Here’s some of what the Lonely Planet – Colombia chapter Caribbean Coast has to say about Cartagena’s Old Town:
Cartagena de Indias is the undisputed queen of the Caribbean coast, a fairy-tale city of romance, legends and superbly preserved beauty lying within an impressive 13km of centuries-old colonial stone walls. Cartagena’s old town is a UNESCO World Heritage Site, a maze of cobbled alleys, balconies covered in bougainvillea, and massive churches that cast their shadows across plazas.
The old town is surrounded by Las Murallas, the thick walls built to protect the town against enemies. Construction began toward the end of the 16th century, after the attack by Francis Drake; until that time Cartagena was almost completely unprotected. The project took two centuries to complete due to repeated damage from both storms and pirate attacks. It was finally finished in 1796, just 25 years before the Spaniards were eventually expelled.

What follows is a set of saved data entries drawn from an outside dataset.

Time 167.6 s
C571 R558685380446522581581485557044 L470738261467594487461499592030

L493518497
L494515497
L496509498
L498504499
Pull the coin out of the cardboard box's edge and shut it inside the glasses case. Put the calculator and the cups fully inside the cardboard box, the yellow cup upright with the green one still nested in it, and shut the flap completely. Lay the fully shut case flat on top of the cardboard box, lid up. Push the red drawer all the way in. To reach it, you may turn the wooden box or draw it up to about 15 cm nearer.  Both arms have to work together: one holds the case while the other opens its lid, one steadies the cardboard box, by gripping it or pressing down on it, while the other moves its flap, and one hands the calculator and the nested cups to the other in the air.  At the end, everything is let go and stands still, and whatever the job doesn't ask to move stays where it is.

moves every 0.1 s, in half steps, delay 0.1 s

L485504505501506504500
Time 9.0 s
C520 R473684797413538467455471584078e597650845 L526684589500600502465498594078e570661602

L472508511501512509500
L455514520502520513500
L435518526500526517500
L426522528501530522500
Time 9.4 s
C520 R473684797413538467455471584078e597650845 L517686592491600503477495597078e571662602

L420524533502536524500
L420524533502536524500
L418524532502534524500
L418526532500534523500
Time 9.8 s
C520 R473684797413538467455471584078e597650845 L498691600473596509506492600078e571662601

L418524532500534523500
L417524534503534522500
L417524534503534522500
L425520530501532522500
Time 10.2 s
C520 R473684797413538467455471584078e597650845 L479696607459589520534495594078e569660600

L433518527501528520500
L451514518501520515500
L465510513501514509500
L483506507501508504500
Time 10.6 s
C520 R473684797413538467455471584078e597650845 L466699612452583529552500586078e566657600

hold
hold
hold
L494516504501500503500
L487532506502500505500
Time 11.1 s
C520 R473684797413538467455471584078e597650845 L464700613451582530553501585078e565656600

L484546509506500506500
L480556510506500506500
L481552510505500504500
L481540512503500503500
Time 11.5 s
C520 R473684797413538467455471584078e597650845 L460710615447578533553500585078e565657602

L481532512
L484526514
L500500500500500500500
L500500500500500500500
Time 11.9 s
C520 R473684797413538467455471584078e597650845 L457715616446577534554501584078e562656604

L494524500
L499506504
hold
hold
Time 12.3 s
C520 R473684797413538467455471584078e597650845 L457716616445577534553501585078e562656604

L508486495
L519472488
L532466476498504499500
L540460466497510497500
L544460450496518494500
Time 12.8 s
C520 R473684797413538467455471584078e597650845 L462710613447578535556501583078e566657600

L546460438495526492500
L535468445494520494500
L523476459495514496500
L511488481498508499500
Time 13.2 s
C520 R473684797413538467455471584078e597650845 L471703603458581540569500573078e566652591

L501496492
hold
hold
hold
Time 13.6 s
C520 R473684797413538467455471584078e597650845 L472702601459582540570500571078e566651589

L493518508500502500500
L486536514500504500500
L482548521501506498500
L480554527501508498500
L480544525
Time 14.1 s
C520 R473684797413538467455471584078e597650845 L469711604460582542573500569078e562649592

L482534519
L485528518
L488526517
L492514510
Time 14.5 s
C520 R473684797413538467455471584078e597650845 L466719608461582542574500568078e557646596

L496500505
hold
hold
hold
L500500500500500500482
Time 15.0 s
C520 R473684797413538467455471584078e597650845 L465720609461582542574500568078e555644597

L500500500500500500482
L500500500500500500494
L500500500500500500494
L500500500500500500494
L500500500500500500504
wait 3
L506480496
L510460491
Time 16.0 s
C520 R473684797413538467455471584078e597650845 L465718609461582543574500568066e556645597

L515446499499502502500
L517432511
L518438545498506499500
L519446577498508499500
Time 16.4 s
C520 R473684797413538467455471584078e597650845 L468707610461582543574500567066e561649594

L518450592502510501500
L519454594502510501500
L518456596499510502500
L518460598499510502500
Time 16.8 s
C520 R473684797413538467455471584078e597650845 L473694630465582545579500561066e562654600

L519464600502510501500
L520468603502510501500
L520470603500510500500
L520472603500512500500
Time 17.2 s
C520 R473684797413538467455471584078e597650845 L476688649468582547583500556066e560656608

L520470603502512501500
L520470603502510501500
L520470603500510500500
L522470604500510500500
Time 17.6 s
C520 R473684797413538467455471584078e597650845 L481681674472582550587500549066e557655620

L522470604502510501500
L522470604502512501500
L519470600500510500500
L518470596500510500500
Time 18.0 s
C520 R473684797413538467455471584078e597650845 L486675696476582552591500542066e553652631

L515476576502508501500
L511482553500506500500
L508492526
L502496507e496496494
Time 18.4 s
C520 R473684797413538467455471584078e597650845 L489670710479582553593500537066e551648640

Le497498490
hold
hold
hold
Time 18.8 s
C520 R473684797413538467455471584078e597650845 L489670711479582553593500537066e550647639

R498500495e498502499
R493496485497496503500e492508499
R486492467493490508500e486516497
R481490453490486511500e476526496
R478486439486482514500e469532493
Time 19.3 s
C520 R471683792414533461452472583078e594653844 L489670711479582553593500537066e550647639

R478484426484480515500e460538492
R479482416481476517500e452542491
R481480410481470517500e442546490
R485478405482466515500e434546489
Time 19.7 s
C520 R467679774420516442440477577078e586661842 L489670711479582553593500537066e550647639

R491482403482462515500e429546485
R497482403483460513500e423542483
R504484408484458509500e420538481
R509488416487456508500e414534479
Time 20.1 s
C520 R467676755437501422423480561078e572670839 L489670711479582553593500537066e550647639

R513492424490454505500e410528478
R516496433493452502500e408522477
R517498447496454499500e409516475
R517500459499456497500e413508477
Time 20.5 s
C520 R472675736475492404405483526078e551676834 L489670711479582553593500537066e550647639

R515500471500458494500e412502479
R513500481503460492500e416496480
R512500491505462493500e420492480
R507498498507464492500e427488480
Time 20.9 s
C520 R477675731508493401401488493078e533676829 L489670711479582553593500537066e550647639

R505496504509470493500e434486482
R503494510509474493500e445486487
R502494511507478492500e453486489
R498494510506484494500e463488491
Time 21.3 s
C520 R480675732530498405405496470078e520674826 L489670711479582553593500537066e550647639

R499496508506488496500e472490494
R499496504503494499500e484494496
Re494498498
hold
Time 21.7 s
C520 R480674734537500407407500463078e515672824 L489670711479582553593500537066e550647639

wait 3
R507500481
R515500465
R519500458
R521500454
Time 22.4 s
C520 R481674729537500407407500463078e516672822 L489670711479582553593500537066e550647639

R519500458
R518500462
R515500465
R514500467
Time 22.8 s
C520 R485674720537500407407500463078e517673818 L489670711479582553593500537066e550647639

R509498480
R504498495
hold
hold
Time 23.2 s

Cartagena is a place to drop all sightseeing routines. Instead, just stroll through the old town day and night. Soak up the sensual atmosphere, pausing to ward off the brutal heat and humidity in one of the city’s many open-air cafes.
Cartagena was founded in 1533 by Pedro de Heredia on the site of the Carib settlement of Calamari. It quickly grew into a rich town, but in 1552 an extensive fire destroyed a large number of its wooden buildings. Since that time, only stone, brick and tile have been permitted as building materials.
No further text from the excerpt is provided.